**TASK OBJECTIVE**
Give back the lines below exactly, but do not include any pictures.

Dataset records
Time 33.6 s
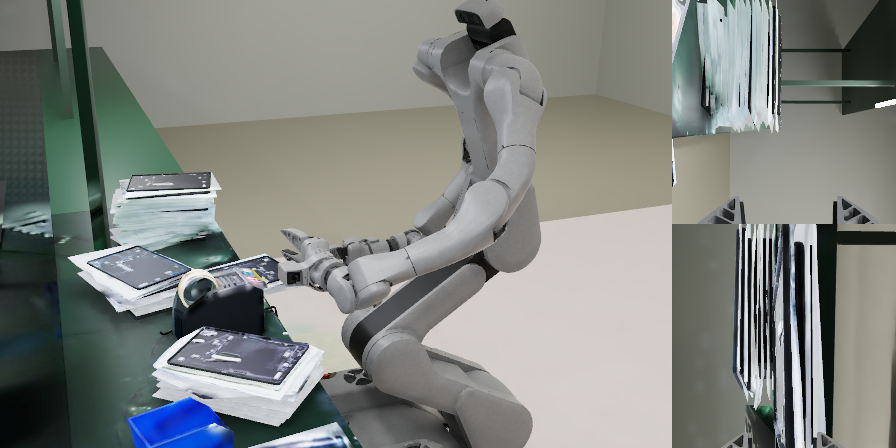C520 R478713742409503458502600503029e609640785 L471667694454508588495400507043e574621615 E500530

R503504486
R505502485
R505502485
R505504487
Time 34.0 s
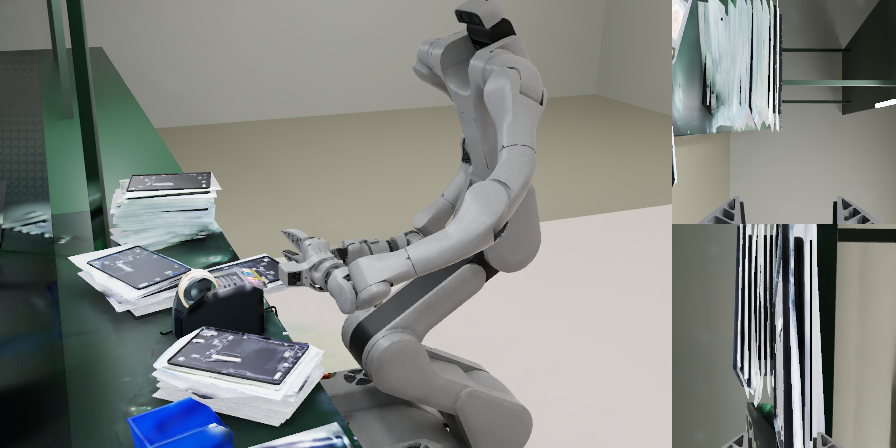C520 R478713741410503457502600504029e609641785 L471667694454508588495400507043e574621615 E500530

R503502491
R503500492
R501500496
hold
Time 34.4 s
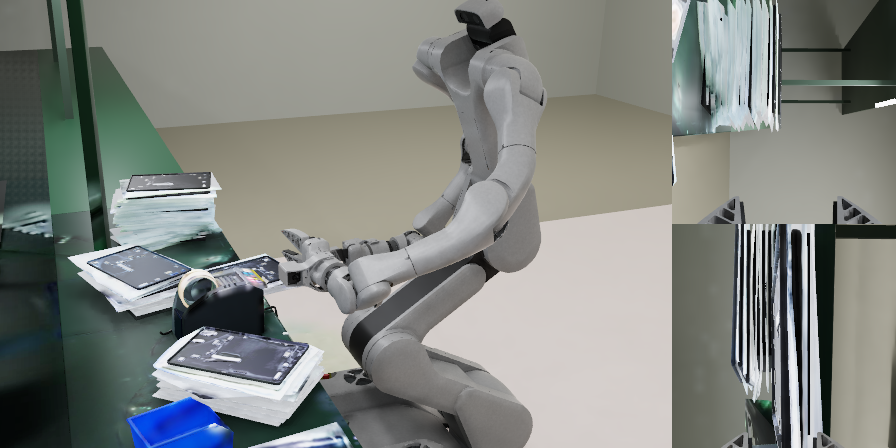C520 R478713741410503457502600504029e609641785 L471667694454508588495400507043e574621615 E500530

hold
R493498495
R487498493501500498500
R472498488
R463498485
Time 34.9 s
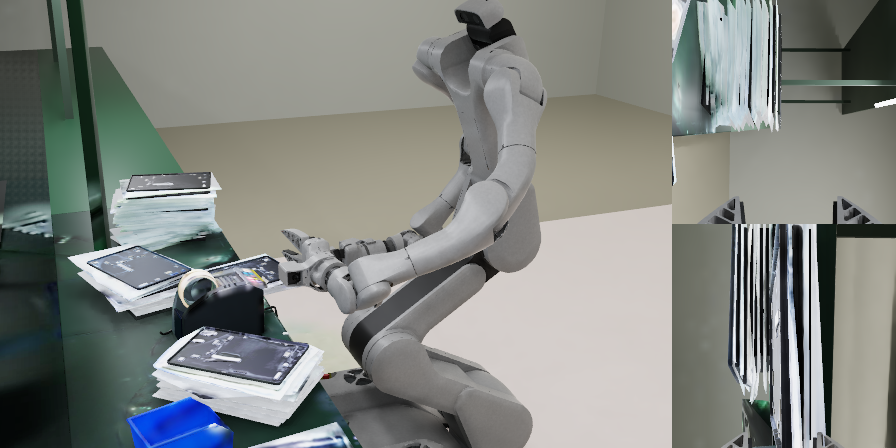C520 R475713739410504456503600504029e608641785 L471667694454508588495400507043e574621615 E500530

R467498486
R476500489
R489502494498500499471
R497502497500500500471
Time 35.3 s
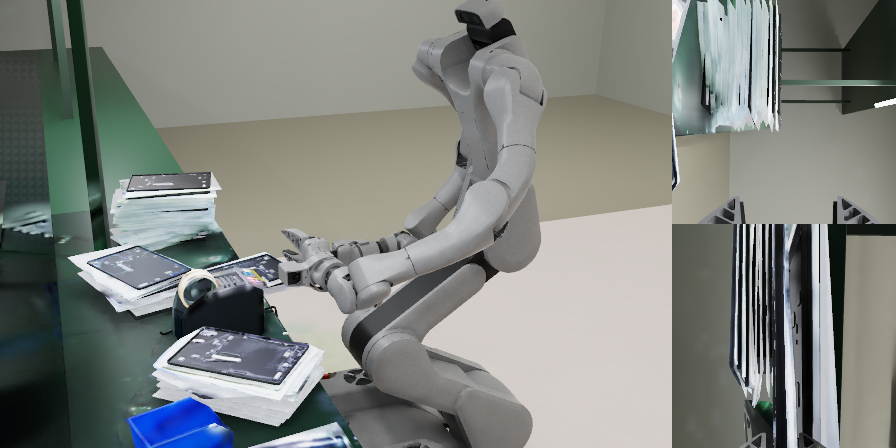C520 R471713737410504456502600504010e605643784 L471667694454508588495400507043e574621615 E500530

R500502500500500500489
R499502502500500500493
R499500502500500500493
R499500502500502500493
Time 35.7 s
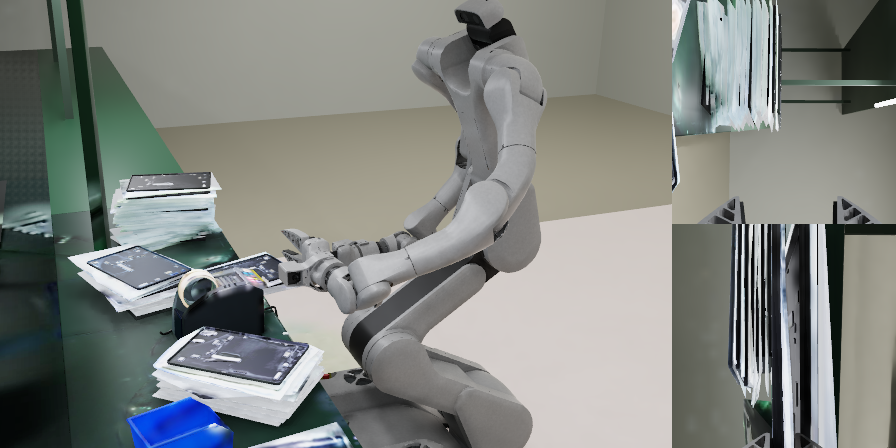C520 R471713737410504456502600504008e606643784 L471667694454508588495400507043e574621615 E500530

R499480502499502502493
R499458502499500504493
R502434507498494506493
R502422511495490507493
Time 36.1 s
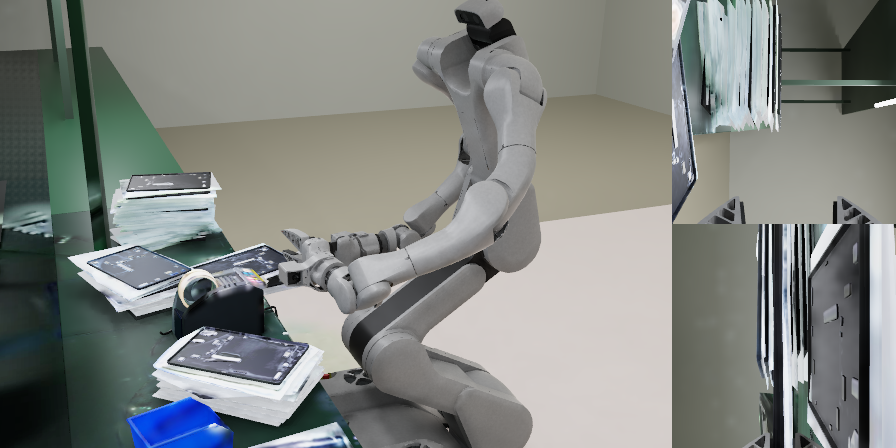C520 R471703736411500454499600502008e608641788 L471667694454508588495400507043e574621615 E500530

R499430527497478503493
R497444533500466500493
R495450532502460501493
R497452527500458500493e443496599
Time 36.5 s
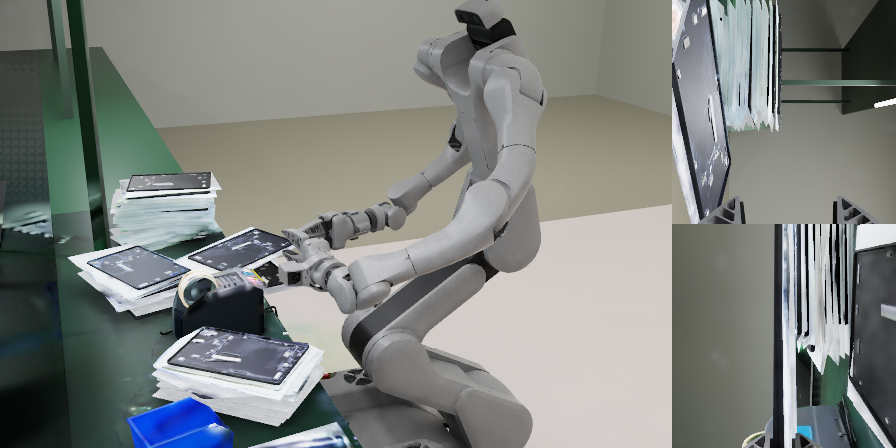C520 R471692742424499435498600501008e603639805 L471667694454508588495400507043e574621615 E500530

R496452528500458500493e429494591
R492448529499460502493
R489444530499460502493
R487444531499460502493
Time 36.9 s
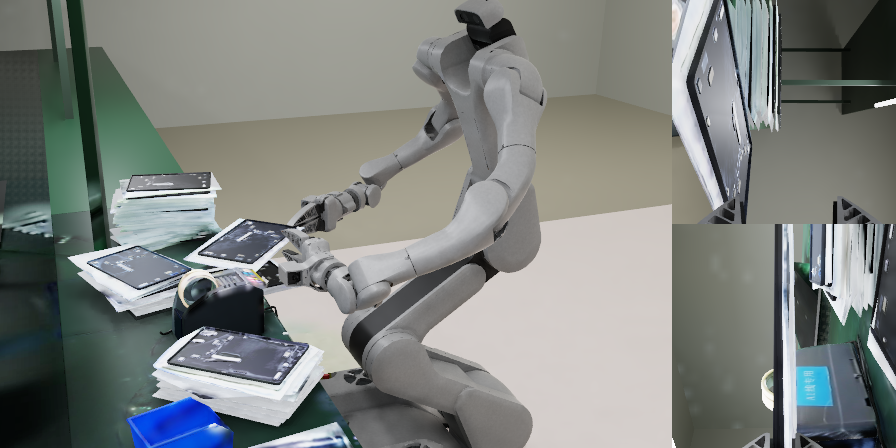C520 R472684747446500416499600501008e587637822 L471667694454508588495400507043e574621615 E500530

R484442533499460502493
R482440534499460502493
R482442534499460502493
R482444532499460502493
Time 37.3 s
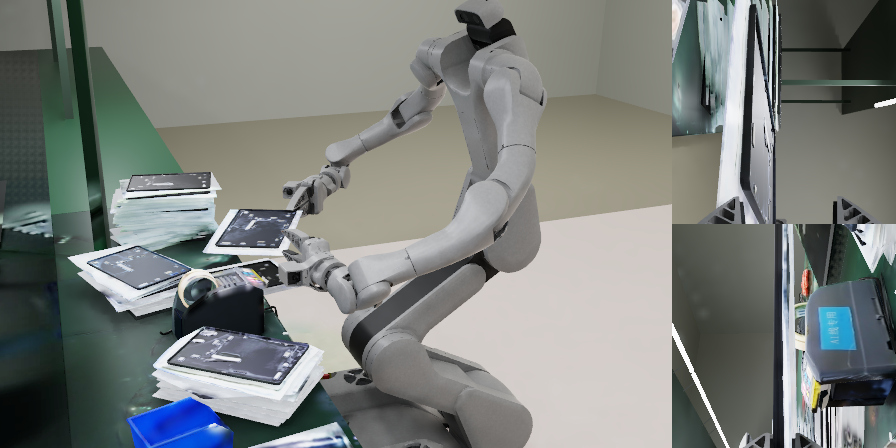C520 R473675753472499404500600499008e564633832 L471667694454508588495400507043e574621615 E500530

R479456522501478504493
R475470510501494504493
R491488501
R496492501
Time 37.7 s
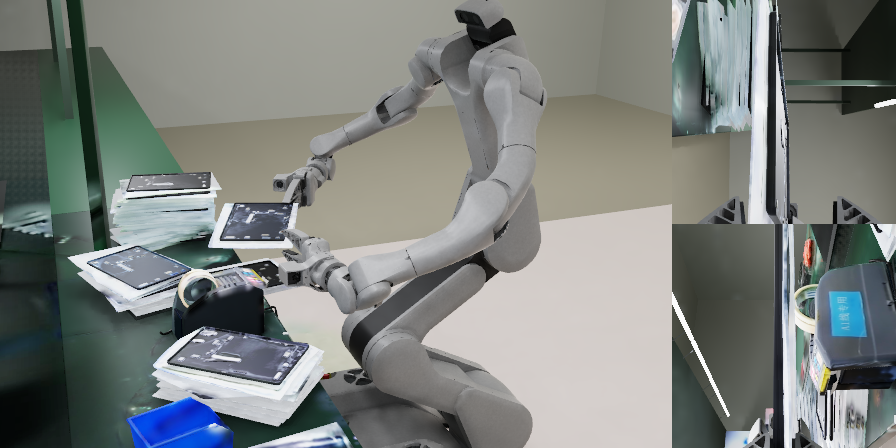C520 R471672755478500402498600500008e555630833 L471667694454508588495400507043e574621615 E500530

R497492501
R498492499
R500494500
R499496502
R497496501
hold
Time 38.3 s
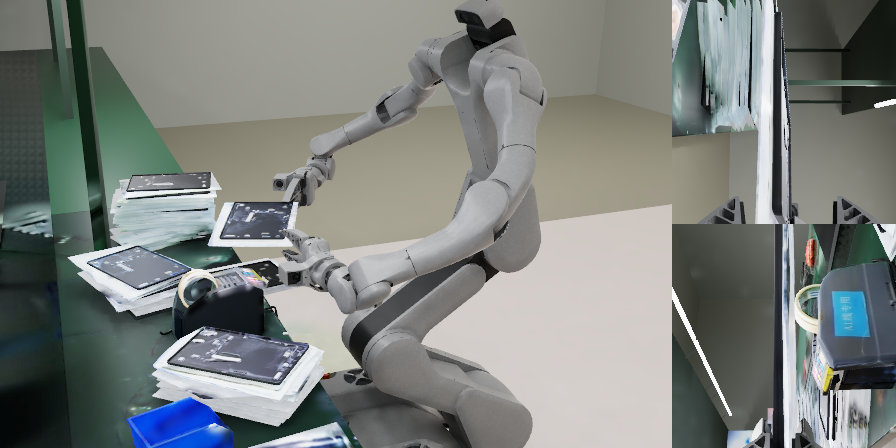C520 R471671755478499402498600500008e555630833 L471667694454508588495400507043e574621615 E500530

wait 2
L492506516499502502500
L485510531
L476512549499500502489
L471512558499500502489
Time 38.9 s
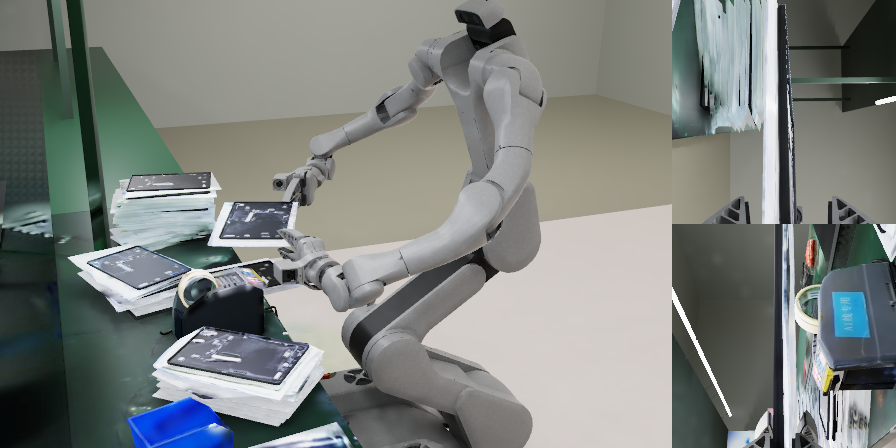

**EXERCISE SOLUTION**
Time 33.6 s
C520 R478713742409503458502600503029e609640785 L471667694454508588495400507043e574621615 E500530

R503504486
R505502485
R505502485
R505504487
Time 34.0 s
C520 R478713741410503457502600504029e609641785 L471667694454508588495400507043e574621615 E500530

R503502491
R503500492
R501500496
hold
Time 34.4 s
C520 R478713741410503457502600504029e609641785 L471667694454508588495400507043e574621615 E500530

hold
R493498495
R487498493501500498500
R472498488
R463498485
Time 34.9 s
C520 R475713739410504456503600504029e608641785 L471667694454508588495400507043e574621615 E500530

R467498486
R476500489
R489502494498500499471
R497502497500500500471
Time 35.3 s
C520 R471713737410504456502600504010e605643784 L471667694454508588495400507043e574621615 E500530

R500502500500500500489
R499502502500500500493
R499500502500500500493
R499500502500502500493
Time 35.7 s
C520 R471713737410504456502600504008e606643784 L471667694454508588495400507043e574621615 E500530

R499480502499502502493
R499458502499500504493
R502434507498494506493
R502422511495490507493
Time 36.1 s
C520 R471703736411500454499600502008e608641788 L471667694454508588495400507043e574621615 E500530

R499430527497478503493
R497444533500466500493
R495450532502460501493
R497452527500458500493e443496599
Time 36.5 s
C520 R471692742424499435498600501008e603639805 L471667694454508588495400507043e574621615 E500530

R496452528500458500493e429494591
R492448529499460502493
R489444530499460502493
R487444531499460502493
Time 36.9 s
C520 R472684747446500416499600501008e587637822 L471667694454508588495400507043e574621615 E500530

R484442533499460502493
R482440534499460502493
R482442534499460502493
R482444532499460502493
Time 37.3 s
C520 R473675753472499404500600499008e564633832 L471667694454508588495400507043e574621615 E500530

R479456522501478504493
R475470510501494504493
R491488501
R496492501
Time 37.7 s
C520 R471672755478500402498600500008e555630833 L471667694454508588495400507043e574621615 E500530

R497492501
R498492499
R500494500
R499496502
R497496501
hold
Time 38.3 s
C520 R471671755478499402498600500008e555630833 L471667694454508588495400507043e574621615 E500530

wait 2
L492506516499502502500
L485510531
L476512549499500502489
L471512558499500502489
Time 38.9 s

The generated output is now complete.